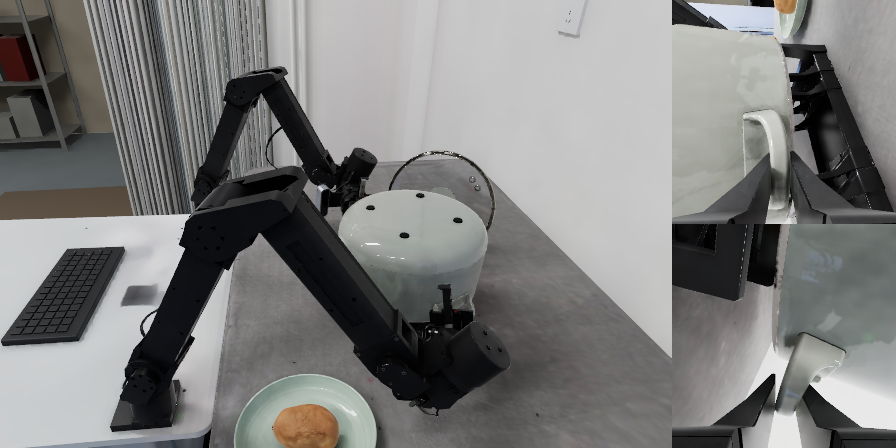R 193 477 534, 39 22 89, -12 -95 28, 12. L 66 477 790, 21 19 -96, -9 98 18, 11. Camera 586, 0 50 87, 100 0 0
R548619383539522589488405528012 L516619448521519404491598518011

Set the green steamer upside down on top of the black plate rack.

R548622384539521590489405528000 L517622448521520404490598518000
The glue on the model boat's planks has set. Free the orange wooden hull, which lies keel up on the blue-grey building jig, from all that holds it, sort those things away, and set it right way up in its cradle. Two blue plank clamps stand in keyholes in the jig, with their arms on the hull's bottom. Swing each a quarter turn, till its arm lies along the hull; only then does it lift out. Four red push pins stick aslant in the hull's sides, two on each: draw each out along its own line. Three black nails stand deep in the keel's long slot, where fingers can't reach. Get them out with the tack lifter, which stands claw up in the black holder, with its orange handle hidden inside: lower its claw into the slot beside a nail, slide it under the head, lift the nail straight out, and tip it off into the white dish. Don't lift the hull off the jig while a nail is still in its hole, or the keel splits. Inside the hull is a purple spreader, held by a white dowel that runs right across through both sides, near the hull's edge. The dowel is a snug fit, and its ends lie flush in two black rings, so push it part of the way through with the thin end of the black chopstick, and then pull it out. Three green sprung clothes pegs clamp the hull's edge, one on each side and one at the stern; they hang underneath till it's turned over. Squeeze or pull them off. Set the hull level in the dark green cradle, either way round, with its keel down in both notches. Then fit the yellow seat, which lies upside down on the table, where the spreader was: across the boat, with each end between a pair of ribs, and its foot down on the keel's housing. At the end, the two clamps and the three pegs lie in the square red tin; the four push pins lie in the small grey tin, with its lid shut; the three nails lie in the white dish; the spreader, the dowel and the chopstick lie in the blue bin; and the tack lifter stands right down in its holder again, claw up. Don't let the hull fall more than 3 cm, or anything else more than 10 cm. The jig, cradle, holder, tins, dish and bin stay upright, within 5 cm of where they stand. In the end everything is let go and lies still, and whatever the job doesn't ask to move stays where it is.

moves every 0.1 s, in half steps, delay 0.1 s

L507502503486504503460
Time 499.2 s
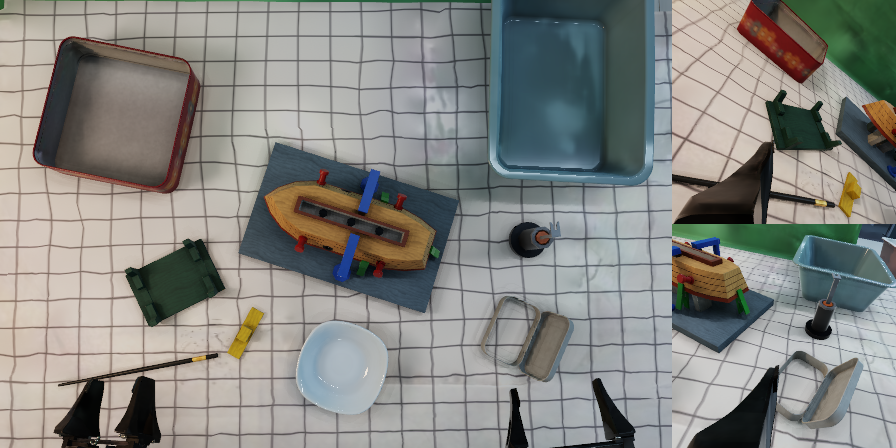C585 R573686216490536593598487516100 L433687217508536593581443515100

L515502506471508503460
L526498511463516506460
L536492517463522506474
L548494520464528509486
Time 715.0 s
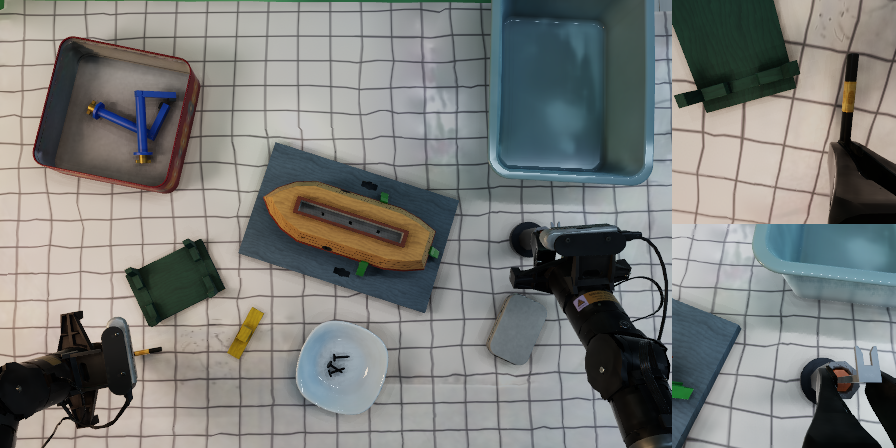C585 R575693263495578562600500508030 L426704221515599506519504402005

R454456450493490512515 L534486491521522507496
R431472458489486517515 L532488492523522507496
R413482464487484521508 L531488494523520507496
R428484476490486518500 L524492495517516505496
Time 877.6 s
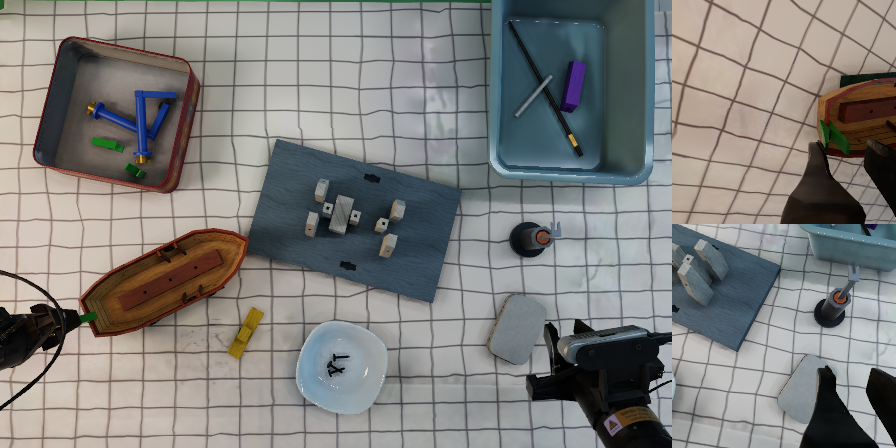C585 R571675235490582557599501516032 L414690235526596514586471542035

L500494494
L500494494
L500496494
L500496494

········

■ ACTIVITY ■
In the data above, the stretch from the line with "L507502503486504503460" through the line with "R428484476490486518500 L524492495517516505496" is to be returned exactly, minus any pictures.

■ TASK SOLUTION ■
L507502503486504503460
Time 499.2 s
C585 R573686216490536593598487516100 L433687217508536593581443515100

L515502506471508503460
L526498511463516506460
L536492517463522506474
L548494520464528509486
Time 715.0 s
C585 R575693263495578562600500508030 L426704221515599506519504402005

R454456450493490512515 L534486491521522507496
R431472458489486517515 L532488492523522507496
R413482464487484521508 L531488494523520507496
R428484476490486518500 L524492495517516505496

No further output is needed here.